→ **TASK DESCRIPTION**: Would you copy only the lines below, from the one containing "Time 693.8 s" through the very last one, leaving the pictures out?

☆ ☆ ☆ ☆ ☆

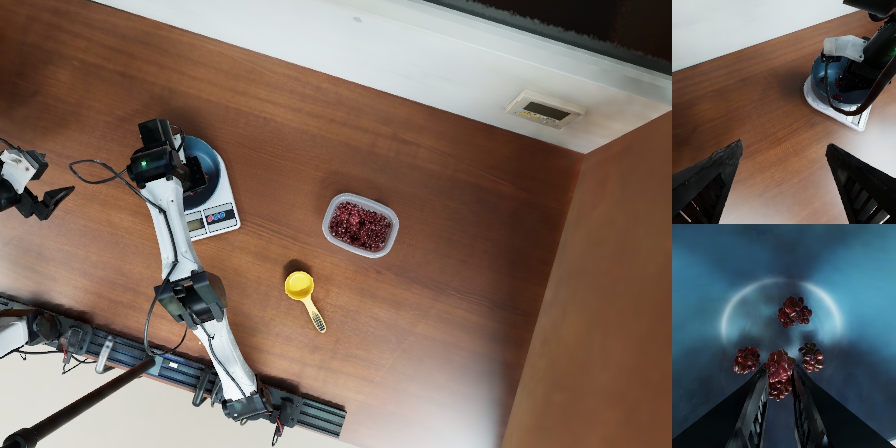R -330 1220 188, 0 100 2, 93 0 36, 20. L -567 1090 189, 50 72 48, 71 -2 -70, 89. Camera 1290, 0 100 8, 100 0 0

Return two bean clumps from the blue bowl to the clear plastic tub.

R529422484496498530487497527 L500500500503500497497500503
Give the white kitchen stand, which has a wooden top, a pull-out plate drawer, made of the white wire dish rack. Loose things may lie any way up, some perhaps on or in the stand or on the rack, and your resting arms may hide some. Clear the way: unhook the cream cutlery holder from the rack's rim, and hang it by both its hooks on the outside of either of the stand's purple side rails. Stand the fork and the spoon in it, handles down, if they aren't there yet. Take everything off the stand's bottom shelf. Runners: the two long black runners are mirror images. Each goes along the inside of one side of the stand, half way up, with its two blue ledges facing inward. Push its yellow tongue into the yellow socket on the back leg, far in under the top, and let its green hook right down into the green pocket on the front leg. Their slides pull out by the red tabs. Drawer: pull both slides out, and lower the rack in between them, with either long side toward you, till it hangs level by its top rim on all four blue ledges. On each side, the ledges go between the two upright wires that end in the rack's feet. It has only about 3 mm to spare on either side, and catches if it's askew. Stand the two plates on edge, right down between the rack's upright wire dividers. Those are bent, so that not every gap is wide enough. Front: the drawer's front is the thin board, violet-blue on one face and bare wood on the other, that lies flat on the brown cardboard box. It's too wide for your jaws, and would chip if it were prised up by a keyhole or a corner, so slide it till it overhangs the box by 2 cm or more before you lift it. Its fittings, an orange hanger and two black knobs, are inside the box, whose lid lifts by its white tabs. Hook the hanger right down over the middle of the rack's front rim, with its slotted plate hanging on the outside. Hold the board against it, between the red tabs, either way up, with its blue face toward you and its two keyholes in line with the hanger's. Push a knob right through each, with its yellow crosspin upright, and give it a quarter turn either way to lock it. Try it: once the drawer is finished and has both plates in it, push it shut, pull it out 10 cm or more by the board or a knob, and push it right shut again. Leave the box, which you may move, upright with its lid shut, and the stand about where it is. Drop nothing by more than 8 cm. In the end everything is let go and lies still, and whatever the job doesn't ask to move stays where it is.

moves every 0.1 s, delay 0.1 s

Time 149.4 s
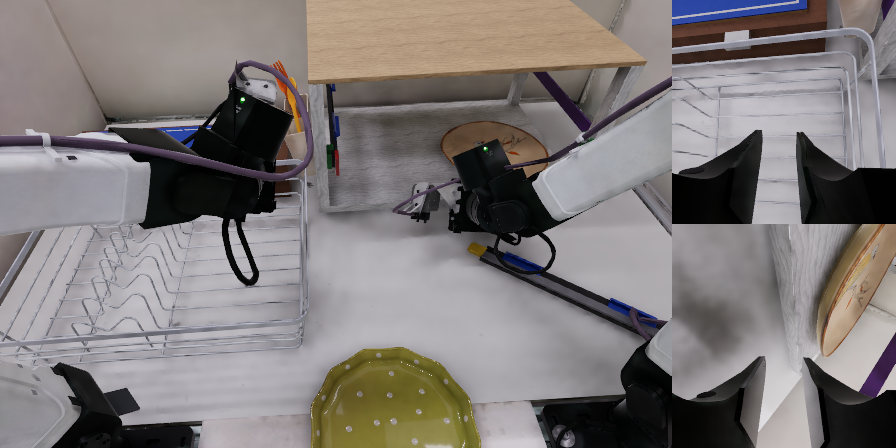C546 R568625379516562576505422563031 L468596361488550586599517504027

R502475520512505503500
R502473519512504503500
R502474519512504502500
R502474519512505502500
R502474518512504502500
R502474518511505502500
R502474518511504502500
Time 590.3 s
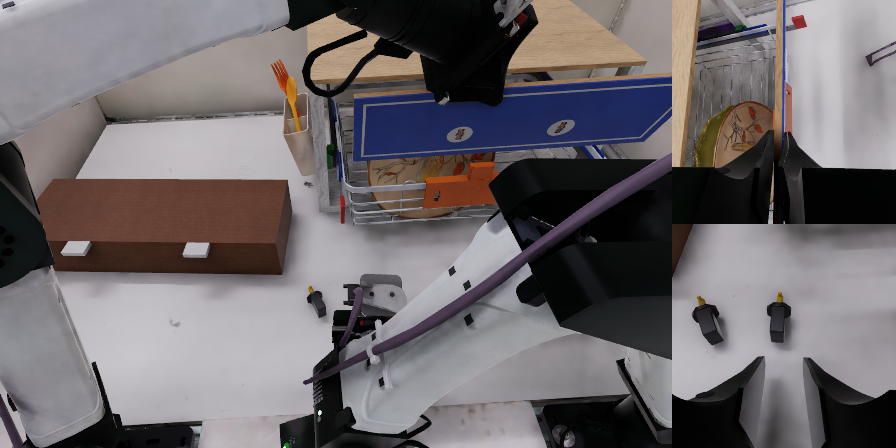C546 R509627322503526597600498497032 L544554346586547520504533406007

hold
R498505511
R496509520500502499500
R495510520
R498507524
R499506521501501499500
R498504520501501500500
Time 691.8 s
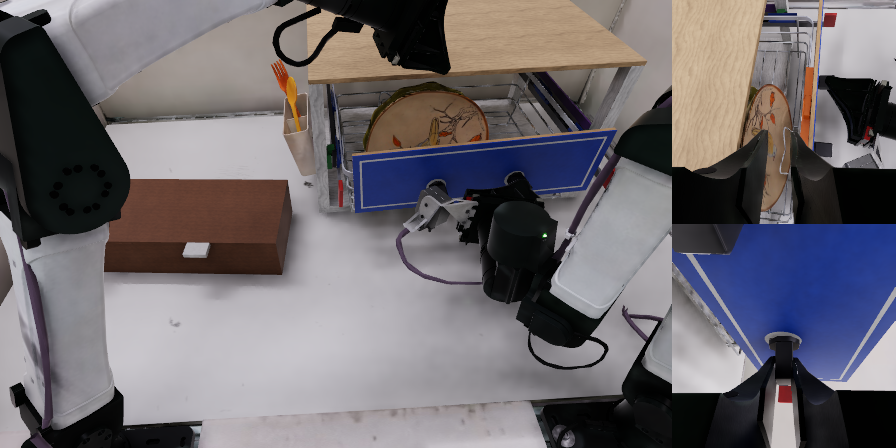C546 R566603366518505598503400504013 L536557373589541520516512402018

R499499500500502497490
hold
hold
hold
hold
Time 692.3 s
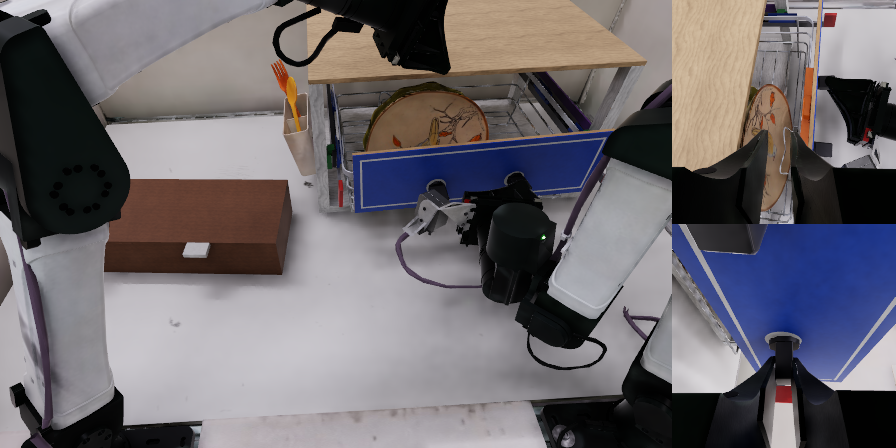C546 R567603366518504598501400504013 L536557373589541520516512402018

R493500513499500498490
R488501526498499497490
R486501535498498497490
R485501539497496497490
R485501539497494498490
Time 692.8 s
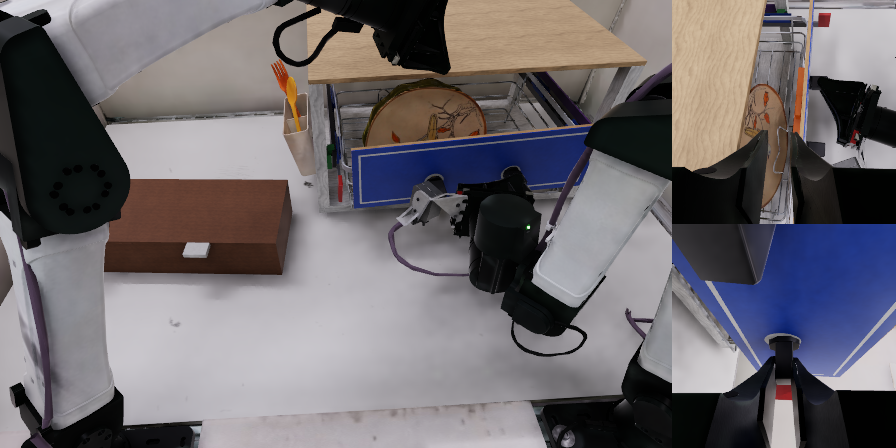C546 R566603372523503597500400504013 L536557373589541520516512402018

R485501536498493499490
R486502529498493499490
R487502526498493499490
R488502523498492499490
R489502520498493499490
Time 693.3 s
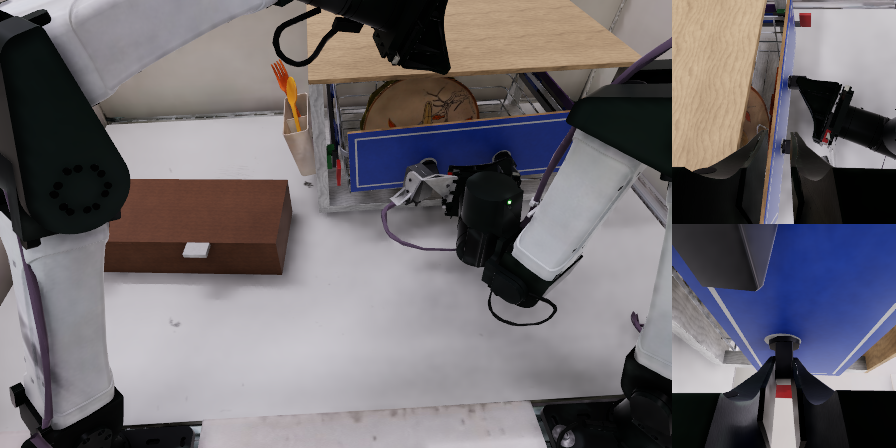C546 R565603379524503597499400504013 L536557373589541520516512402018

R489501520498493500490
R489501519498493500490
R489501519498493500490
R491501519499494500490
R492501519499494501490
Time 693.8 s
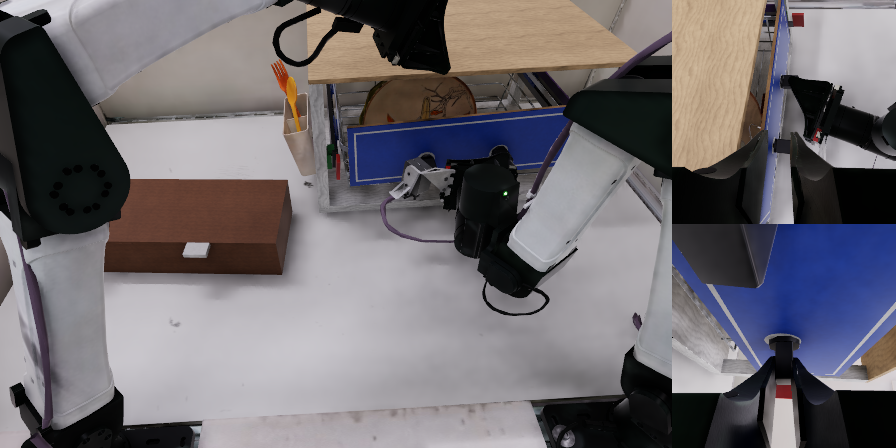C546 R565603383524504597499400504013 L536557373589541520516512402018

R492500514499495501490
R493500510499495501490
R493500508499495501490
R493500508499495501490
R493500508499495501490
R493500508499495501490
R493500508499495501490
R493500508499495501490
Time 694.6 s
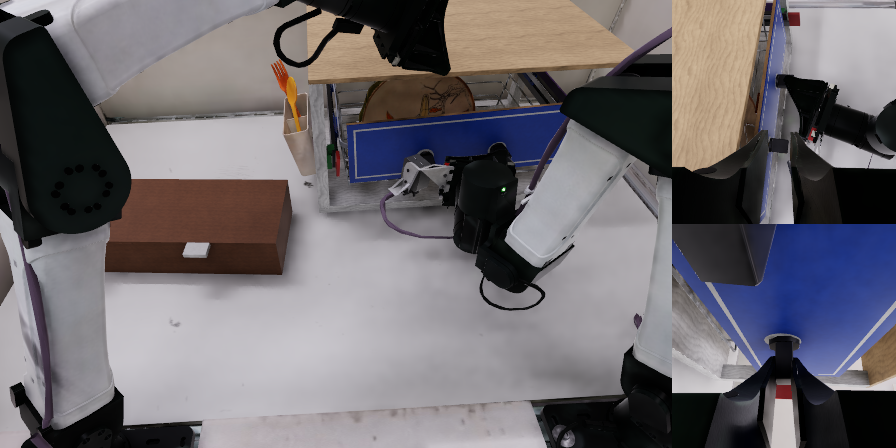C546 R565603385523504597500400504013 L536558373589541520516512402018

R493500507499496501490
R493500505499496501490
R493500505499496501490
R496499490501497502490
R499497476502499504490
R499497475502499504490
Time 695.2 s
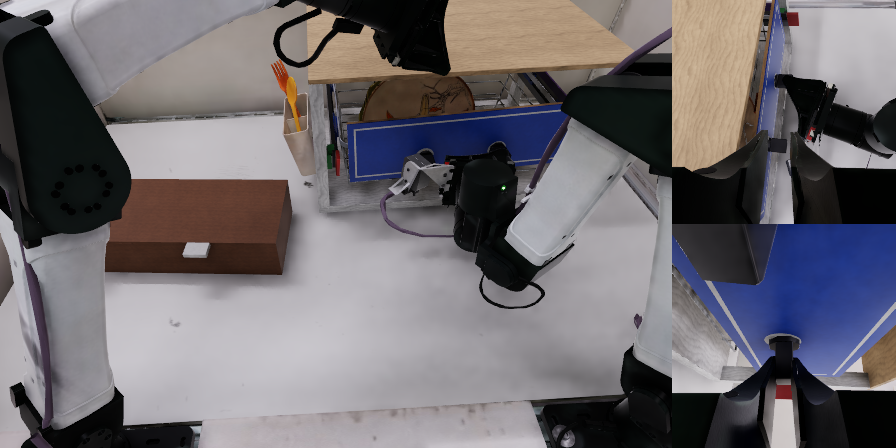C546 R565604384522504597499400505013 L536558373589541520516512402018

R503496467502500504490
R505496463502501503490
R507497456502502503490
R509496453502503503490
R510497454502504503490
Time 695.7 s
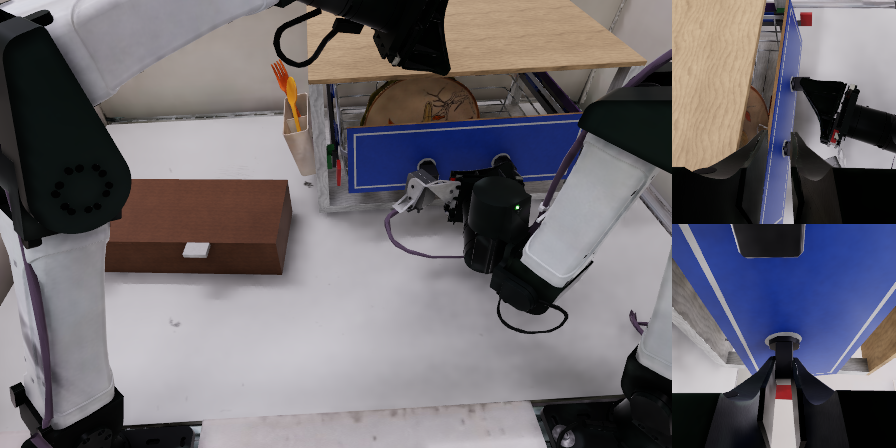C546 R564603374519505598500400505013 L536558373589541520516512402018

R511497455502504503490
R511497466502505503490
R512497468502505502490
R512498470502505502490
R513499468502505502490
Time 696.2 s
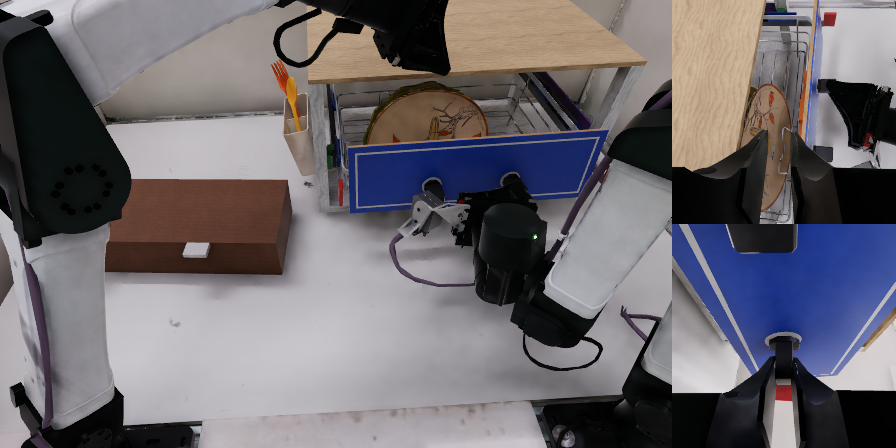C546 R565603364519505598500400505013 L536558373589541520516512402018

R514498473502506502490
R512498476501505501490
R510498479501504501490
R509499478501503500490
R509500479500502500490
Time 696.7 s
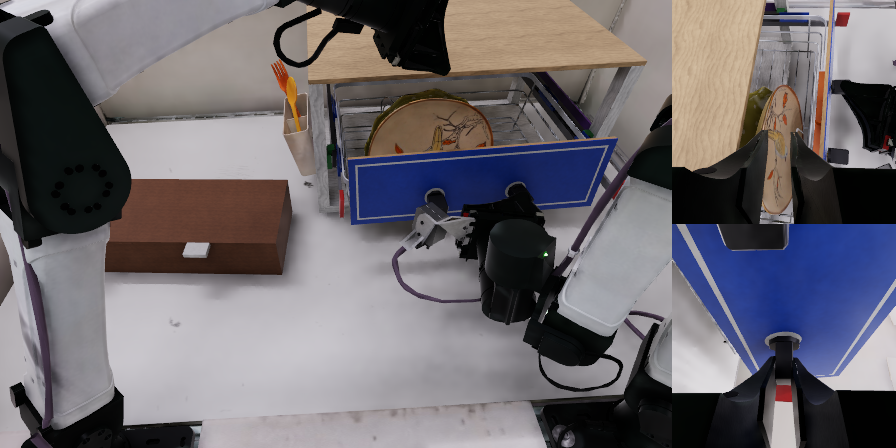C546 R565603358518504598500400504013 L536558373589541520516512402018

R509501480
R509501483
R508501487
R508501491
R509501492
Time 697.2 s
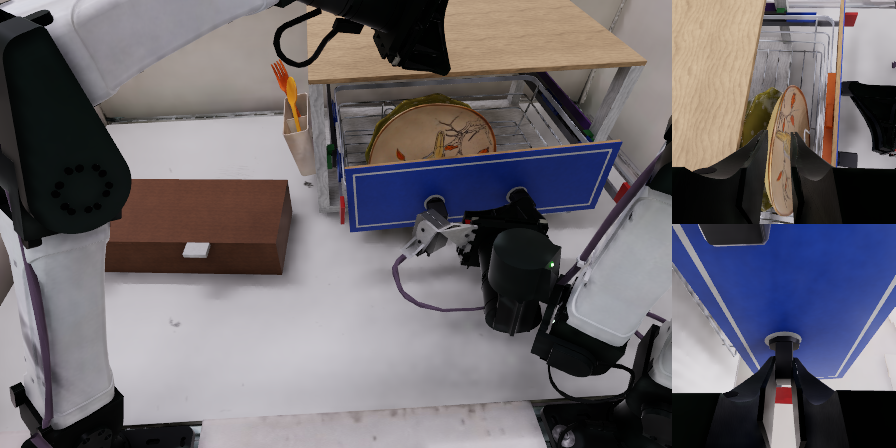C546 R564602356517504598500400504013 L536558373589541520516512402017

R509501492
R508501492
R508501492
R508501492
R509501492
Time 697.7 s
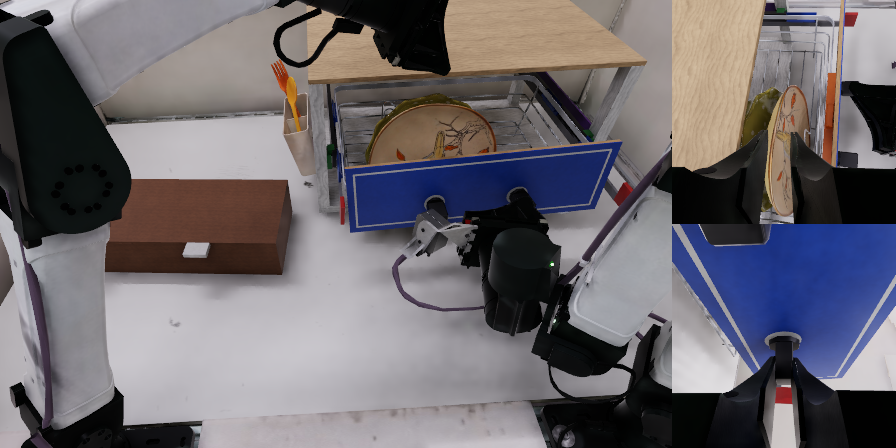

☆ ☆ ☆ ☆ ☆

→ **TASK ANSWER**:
Time 693.8 s
C546 R565603383524504597499400504013 L536557373589541520516512402018

R492500514499495501490
R493500510499495501490
R493500508499495501490
R493500508499495501490
R493500508499495501490
R493500508499495501490
R493500508499495501490
R493500508499495501490
Time 694.6 s
C546 R565603385523504597500400504013 L536558373589541520516512402018

R493500507499496501490
R493500505499496501490
R493500505499496501490
R496499490501497502490
R499497476502499504490
R499497475502499504490
Time 695.2 s
C546 R565604384522504597499400505013 L536558373589541520516512402018

R503496467502500504490
R505496463502501503490
R507497456502502503490
R509496453502503503490
R510497454502504503490
Time 695.7 s
C546 R564603374519505598500400505013 L536558373589541520516512402018

R511497455502504503490
R511497466502505503490
R512497468502505502490
R512498470502505502490
R513499468502505502490
Time 696.2 s
C546 R565603364519505598500400505013 L536558373589541520516512402018

R514498473502506502490
R512498476501505501490
R510498479501504501490
R509499478501503500490
R509500479500502500490
Time 696.7 s
C546 R565603358518504598500400504013 L536558373589541520516512402018

R509501480
R509501483
R508501487
R508501491
R509501492
Time 697.2 s
C546 R564602356517504598500400504013 L536558373589541520516512402017

R509501492
R508501492
R508501492
R508501492
R509501492
Time 697.7 s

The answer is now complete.